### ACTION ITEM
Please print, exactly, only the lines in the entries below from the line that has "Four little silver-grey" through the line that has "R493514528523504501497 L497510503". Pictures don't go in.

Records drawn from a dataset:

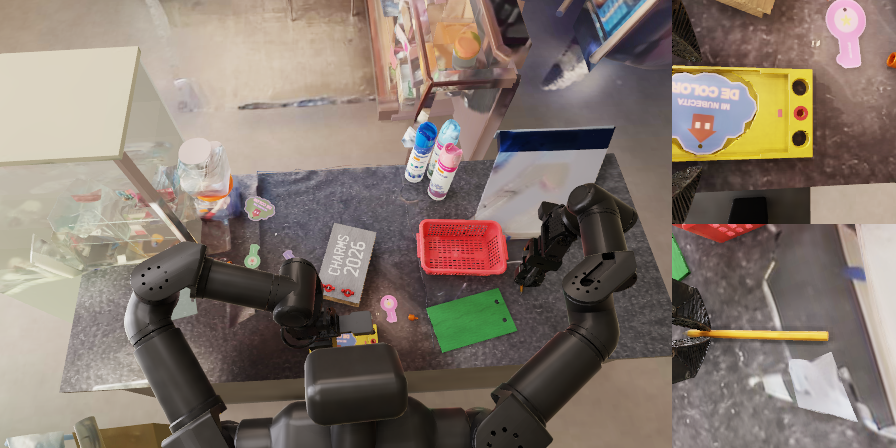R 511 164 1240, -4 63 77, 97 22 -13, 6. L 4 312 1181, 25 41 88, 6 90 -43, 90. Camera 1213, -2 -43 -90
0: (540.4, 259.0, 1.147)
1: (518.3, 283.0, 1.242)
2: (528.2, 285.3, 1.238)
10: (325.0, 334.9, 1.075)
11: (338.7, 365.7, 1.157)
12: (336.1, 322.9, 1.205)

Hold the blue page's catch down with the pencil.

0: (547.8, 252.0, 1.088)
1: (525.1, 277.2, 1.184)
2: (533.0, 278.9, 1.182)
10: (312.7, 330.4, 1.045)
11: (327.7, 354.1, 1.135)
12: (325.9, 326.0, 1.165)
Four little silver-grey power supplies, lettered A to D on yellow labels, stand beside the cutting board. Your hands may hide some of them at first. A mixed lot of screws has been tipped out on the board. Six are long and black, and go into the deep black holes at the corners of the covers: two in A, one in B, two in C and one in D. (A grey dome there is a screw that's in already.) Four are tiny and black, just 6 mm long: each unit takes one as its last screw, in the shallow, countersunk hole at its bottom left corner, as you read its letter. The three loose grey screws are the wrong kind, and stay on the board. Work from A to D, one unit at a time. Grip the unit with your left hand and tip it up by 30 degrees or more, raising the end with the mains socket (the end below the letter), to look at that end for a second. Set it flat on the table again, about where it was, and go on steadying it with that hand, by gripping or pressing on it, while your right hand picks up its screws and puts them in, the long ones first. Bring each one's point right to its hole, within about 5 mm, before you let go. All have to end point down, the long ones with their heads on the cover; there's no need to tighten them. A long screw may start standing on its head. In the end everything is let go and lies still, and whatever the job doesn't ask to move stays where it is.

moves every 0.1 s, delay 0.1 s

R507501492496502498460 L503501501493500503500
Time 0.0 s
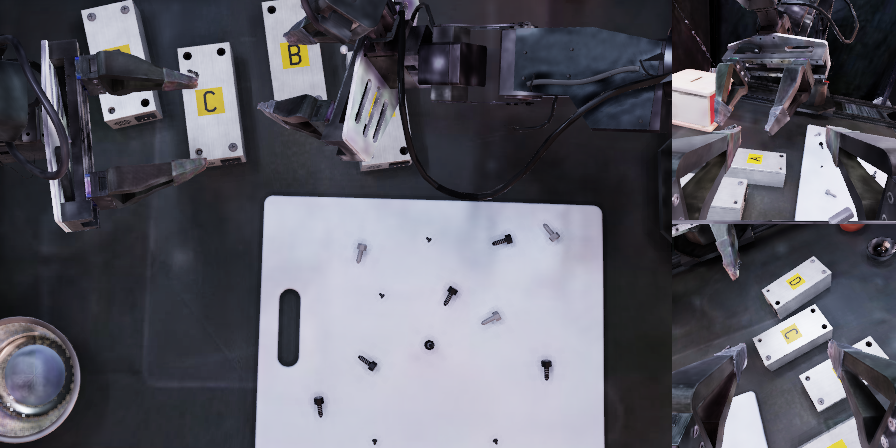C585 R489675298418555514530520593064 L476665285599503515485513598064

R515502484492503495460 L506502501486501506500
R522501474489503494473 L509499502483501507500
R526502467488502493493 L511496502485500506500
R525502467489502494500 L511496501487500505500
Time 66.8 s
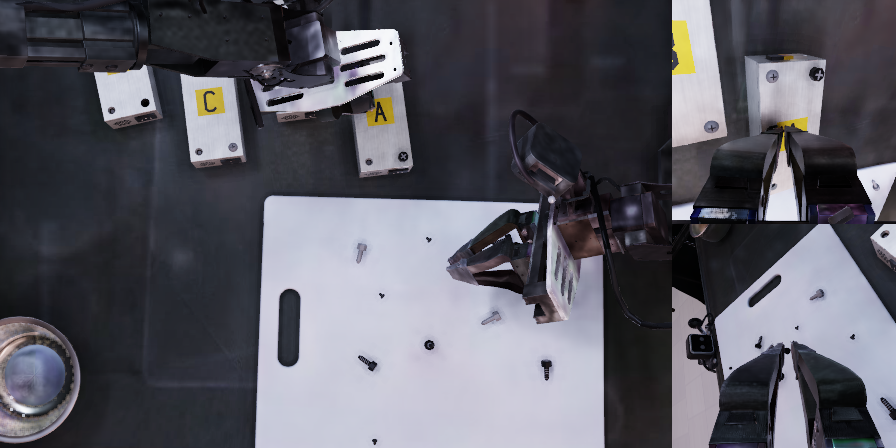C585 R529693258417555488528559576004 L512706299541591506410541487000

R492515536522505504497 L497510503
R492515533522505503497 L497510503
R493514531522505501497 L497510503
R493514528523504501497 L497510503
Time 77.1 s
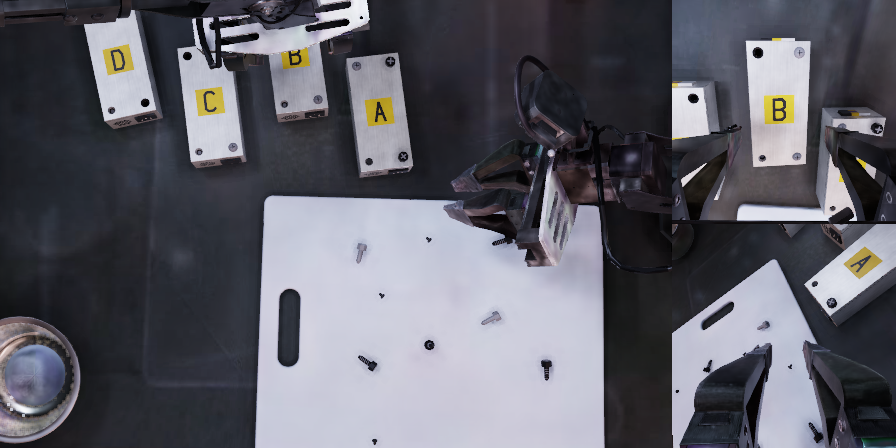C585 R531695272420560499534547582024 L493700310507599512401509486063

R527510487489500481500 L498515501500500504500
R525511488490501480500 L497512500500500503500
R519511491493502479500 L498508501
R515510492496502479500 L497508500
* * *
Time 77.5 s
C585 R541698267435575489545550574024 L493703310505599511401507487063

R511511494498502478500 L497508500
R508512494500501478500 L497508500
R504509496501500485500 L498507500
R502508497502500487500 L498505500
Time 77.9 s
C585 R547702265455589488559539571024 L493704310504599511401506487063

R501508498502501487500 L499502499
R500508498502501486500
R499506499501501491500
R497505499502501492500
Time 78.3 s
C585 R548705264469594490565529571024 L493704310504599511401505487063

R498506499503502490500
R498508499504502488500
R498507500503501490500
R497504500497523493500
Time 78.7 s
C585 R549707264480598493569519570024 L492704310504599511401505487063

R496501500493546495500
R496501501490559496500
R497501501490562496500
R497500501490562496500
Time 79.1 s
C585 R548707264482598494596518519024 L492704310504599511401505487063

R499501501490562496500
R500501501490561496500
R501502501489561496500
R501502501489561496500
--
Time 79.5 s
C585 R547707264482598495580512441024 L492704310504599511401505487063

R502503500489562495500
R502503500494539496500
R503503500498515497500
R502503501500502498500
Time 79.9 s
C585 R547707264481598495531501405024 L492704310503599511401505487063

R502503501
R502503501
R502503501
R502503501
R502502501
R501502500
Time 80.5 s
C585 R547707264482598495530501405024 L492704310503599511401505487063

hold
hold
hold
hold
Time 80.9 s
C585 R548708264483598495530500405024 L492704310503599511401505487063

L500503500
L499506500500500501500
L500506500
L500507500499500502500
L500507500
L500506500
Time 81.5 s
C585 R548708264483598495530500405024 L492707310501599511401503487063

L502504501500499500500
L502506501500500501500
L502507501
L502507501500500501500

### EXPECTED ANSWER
Four little silver-grey power supplies, lettered A to D on yellow labels, stand beside the cutting board. Your hands may hide some of them at first. A mixed lot of screws has been tipped out on the board. Six are long and black, and go into the deep black holes at the corners of the covers: two in A, one in B, two in C and one in D. (A grey dome there is a screw that's in already.) Four are tiny and black, just 6 mm long: each unit takes one as its last screw, in the shallow, countersunk hole at its bottom left corner, as you read its letter. The three loose grey screws are the wrong kind, and stay on the board. Work from A to D, one unit at a time. Grip the unit with your left hand and tip it up by 30 degrees or more, raising the end with the mains socket (the end below the letter), to look at that end for a second. Set it flat on the table again, about where it was, and go on steadying it with that hand, by gripping or pressing on it, while your right hand picks up its screws and puts them in, the long ones first. Bring each one's point right to its hole, within about 5 mm, before you let go. All have to end point down, the long ones with their heads on the cover; there's no need to tighten them. A long screw may start standing on its head. In the end everything is let go and lies still, and whatever the job doesn't ask to move stays where it is.

moves every 0.1 s, delay 0.1 s

R507501492496502498460 L503501501493500503500
Time 0.0 s
C585 R489675298418555514530520593064 L476665285599503515485513598064

R515502484492503495460 L506502501486501506500
R522501474489503494473 L509499502483501507500
R526502467488502493493 L511496502485500506500
R525502467489502494500 L511496501487500505500
Time 66.8 s
C585 R529693258417555488528559576004 L512706299541591506410541487000

R492515536522505504497 L497510503
R492515533522505503497 L497510503
R493514531522505501497 L497510503
R493514528523504501497 L497510503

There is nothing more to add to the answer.